Hidayatullah.com– Menyikapi penindasan terhadap etnis Muslim Uighur di China, hari ini, Kamis (20/12/2018) umat Islam yang tergabung dalam Gerakan Umat Islam Bersatu (GUIB) mendatangi Konsulat Jenderal Republik Rakyat China (RRC), di Jl Mayjen Sungkono No 105 Dukuh Pakis, Surabaya, Jawa Timur.
Sekjend GUIB Jatim Mochammad Yunus menyatakan, kedatangan pihaknya ke gedung Konsulat Jenderal China untuk menanyakan kedzaliman, persekusi, dan intimidasi pemerintah RRC atas Muslim Uighur di Xinjiang, China. Kebiadaban ini harus segera dihentikan, tegasnya.
Dalam kesempatan itu GUIB menyampaikan pernyataan sikapnya atas penindasan Uighur di China kepada pihak Konsulat.
Jika dalam sepekan ke depan pasca penyampaian pernyataan tadi, tidak ada perubahan sikap dari pemerintah China atas pendzalimannya terhadap etnis Muslim Uighur, “Maka kita akan melakukan demo pekan depan hari Jumat, di tempat ini dengan menampilkan massa yang cukup banyak,” tegasnya di lokasi aksi sebagaimana video pernyataannya kepada hidayatullah.com, Kamis (20/12/2018).
Sikap yang sama juga disampaikan Barisan Kiai dan Santri Nahdliyin (BKSN). H Agus Solachul A’am Wahib, Ketua BKSN, kutip Duta.co, mengatakan, ada pembiaran atas penyiksaan Muslim Uighur. Umat Islam dunia tidak boleh diam.

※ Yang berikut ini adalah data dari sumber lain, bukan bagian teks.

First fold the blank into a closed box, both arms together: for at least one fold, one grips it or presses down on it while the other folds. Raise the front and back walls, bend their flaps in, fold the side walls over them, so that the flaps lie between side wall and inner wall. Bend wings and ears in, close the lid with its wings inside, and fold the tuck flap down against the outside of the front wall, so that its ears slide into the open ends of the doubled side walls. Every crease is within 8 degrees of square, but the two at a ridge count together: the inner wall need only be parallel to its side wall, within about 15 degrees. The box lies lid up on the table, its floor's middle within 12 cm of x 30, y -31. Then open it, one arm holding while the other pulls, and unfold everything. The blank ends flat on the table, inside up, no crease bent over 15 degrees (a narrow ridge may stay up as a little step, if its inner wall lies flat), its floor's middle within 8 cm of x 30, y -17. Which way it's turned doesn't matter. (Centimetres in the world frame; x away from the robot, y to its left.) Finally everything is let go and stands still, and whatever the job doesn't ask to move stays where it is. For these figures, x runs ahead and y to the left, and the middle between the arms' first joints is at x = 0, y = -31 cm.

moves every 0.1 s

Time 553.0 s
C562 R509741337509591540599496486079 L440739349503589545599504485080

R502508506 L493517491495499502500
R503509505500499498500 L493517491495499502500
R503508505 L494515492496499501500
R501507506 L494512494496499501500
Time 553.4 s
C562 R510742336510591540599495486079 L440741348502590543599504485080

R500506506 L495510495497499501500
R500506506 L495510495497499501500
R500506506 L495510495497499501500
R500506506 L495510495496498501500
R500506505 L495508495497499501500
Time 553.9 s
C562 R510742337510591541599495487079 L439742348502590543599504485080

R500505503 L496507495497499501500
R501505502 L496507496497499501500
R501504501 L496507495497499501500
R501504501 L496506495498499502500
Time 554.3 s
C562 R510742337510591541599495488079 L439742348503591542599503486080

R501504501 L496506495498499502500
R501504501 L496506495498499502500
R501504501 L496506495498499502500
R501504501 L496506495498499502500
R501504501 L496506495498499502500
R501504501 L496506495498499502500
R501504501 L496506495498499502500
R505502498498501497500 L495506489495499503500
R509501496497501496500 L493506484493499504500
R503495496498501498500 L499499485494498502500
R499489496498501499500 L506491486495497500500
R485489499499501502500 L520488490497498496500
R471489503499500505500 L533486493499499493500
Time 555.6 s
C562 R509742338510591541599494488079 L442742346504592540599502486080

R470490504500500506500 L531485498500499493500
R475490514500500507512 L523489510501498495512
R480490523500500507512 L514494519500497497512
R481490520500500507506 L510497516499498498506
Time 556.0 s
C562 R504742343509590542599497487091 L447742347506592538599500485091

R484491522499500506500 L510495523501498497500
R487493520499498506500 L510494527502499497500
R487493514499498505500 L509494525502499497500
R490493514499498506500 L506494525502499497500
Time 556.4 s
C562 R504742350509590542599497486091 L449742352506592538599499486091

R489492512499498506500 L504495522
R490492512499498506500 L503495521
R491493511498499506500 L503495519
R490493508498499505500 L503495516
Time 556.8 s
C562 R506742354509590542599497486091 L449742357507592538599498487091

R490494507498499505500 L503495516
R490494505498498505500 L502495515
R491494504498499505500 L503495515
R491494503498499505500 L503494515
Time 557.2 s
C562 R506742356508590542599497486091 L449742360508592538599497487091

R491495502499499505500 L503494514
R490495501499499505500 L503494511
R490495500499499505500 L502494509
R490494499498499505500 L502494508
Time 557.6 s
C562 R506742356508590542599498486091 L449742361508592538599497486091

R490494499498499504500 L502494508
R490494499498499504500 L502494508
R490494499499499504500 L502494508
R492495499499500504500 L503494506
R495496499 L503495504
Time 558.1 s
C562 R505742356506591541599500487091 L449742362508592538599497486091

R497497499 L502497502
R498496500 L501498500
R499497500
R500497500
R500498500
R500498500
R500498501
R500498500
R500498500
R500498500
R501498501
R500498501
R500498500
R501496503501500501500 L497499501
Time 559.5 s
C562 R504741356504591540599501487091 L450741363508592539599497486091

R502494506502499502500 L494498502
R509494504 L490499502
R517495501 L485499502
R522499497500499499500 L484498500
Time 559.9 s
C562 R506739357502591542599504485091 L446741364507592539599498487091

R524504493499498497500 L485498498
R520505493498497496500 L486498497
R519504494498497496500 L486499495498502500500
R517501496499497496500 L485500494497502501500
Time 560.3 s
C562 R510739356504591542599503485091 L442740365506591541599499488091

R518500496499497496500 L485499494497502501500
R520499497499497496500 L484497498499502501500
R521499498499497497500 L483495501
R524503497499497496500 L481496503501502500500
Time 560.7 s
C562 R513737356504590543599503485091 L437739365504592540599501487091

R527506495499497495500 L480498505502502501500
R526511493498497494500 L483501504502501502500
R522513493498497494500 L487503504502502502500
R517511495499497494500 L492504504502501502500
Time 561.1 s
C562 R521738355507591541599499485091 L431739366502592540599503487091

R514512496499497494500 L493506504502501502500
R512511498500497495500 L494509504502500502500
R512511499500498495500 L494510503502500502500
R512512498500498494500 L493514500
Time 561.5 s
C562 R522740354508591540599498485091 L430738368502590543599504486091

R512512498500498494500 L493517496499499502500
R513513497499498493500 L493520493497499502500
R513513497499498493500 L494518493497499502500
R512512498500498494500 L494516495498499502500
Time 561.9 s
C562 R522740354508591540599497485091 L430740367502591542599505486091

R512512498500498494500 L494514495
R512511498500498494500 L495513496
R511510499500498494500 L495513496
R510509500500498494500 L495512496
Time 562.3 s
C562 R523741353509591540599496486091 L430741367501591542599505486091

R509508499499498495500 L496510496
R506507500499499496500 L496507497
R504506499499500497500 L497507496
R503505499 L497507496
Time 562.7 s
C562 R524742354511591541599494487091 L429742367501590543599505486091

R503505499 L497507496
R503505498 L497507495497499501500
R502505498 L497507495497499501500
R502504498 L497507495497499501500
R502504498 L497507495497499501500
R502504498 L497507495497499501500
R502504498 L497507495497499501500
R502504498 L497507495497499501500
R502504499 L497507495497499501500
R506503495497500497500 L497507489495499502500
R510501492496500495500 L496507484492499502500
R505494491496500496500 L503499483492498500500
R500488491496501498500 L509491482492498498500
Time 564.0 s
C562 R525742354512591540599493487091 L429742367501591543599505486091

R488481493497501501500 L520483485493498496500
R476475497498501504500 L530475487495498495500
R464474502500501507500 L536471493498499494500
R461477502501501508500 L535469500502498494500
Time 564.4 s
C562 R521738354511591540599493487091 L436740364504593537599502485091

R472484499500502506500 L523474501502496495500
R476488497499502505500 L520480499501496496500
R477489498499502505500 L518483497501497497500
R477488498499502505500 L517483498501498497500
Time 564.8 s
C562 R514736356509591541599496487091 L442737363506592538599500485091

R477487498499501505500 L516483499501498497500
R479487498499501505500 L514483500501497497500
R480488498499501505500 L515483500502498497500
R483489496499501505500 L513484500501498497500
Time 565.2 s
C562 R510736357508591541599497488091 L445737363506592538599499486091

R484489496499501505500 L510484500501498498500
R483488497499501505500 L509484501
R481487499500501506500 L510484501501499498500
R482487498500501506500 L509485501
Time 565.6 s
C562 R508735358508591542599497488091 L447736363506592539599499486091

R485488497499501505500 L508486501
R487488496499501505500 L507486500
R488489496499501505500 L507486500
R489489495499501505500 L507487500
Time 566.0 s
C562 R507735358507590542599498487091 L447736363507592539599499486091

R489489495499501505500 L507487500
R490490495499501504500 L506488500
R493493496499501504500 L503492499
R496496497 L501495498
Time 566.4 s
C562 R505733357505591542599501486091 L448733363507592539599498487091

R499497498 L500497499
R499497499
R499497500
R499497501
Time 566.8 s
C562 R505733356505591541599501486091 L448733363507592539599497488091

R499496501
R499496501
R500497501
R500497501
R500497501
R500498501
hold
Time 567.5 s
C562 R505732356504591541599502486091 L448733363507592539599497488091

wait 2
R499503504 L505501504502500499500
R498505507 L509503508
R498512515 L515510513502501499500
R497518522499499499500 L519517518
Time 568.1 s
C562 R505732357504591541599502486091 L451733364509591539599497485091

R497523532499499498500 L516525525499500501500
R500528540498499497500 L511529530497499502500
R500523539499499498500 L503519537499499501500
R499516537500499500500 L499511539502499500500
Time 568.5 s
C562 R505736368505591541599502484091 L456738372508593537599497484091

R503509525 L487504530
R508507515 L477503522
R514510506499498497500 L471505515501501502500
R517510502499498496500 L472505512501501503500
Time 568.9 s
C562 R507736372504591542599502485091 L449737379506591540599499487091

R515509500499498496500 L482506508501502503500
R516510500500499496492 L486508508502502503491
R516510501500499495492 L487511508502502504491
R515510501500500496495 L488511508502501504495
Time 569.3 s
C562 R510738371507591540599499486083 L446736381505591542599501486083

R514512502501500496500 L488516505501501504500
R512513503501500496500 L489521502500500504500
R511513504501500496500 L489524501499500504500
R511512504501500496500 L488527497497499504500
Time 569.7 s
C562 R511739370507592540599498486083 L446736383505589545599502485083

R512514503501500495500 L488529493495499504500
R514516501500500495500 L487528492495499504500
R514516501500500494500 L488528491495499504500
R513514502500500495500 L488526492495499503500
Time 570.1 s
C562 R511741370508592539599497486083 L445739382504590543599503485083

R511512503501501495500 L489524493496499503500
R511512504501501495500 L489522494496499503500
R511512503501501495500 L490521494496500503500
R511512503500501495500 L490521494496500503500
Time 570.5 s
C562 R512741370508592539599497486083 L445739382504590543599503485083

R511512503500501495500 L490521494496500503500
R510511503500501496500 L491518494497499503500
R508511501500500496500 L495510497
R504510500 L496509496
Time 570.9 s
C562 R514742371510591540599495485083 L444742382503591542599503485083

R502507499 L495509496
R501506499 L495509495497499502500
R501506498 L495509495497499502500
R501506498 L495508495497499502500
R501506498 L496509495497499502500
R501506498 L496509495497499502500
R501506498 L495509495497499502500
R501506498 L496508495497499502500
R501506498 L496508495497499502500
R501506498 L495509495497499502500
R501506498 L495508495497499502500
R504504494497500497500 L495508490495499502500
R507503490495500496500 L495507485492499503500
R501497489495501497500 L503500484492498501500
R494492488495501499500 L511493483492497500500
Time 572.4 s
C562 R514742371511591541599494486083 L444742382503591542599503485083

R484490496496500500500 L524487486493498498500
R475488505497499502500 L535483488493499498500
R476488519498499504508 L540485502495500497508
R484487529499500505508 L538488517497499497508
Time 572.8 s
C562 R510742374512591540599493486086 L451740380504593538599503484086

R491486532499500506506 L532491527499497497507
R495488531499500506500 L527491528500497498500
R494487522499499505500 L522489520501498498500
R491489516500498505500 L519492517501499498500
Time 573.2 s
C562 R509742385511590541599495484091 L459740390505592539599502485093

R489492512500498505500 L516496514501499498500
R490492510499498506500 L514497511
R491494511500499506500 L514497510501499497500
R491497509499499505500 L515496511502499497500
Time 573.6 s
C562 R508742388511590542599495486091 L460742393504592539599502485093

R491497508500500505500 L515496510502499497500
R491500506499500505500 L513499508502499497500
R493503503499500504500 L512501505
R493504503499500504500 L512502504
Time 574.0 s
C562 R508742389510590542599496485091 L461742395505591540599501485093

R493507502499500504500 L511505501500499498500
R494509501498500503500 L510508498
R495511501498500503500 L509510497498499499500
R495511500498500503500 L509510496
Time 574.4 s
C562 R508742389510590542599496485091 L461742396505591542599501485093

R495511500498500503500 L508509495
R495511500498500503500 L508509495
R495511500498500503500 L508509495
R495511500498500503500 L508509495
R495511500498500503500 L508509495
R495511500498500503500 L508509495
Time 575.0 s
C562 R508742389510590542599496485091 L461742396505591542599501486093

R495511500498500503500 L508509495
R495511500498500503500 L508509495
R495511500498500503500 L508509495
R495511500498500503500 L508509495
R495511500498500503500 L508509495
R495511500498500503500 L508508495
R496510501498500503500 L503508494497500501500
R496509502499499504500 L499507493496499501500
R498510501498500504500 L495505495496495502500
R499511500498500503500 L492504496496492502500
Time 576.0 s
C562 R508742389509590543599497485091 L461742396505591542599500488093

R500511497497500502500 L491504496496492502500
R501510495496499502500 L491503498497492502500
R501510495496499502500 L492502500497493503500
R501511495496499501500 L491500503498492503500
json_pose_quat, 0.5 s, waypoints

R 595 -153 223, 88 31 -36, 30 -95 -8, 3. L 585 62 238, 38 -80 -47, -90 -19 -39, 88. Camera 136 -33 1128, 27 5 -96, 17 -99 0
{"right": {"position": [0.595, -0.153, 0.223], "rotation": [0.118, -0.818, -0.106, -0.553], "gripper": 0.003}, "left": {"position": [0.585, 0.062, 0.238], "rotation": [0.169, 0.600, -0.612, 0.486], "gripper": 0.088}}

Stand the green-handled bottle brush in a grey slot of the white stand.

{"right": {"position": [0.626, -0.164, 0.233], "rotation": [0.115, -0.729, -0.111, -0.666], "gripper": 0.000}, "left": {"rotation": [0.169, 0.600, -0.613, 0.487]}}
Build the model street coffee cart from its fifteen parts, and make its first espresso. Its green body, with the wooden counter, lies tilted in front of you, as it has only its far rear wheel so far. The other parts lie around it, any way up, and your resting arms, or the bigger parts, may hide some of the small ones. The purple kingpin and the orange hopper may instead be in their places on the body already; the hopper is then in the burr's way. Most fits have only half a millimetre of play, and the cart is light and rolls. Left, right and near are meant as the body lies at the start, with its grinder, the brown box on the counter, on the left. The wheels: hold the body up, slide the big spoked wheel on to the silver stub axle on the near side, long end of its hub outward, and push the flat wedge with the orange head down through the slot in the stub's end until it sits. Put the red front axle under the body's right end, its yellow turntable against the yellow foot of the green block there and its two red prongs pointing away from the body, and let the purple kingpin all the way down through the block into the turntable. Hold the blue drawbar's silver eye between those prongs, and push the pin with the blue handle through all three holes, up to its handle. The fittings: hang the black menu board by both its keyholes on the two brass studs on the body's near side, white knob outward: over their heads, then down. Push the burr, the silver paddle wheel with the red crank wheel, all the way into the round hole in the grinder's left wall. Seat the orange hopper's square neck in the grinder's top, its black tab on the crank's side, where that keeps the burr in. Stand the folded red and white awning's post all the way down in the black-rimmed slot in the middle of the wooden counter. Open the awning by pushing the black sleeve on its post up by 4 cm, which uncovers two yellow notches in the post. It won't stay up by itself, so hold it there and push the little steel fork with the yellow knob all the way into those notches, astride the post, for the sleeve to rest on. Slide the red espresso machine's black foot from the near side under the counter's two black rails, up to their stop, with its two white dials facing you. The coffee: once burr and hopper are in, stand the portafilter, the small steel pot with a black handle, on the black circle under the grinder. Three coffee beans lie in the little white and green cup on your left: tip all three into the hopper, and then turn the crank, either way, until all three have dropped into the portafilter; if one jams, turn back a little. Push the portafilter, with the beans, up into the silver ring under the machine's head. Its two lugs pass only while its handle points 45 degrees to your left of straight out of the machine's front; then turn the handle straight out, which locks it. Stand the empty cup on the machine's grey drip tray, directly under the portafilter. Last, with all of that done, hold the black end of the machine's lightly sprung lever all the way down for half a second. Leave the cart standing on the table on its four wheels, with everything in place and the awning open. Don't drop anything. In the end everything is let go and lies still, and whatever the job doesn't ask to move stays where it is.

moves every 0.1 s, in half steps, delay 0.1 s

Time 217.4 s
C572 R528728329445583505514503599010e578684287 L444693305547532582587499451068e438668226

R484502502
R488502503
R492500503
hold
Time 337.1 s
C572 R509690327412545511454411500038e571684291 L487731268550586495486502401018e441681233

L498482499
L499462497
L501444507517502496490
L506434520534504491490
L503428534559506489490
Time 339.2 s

“Hari ini kita tidak bisa berharap banyak kepada pemerintah. Kita saksikan tidak ada nyali untuk menekan RRC atas kasus ini,” demikian Gus A’am Wahib.
Sementara Robert D Kaplan senior di Pusat Keamanan Amerika Baru dan penasihat senior di Eurasia Group menulis, bahwa, jutaan Muslim Uighur ditempatkan dalam kamp-kamp interniran sembari meningkatkan standar hidup bagi orang-orangnya— taktik klasik penghargaan dan hukuman.
Semua ini dirancang untuk memusnahkan budaya Muslim Uighur sebagaimana adanya saat ini, untuk menyelesaikan dominasi China Han di perbatasannya yang paling kontroversial tersebut.
Penindasan terhadap komunitas Muslim Turki Uighur di China barat —termasuk penahanan hingga satu juta orang di kamp-kamp rahasia—adalah bagian penting dari kebijakan kekaisaran baru China. Hanya dengan memahami dinamika kekaisaran China, seseorang dapat memahami ‘kampanye brutal’ ini.
Xinjiang, sebuah provinsi dengan jutaan orang Uighur, diterjemahkan menjadi “Dominion Baru.” Wilayah ini secara historis dan geografis dikenal sebagai Turkistan Timur. Meskipun negara China telah ada selama lebih dari 3.500 tahun, Xinjiang pertama kali menjadi bagian dari Dinasti Qing China hanya pada pertengahan abad ke-18. Sejak saat itu, wilayah ini sering berada dalam kondisi yang disebut penjelajah Inggris Fitzroy Maclean sebagai “turbulensi berkelanjutan.”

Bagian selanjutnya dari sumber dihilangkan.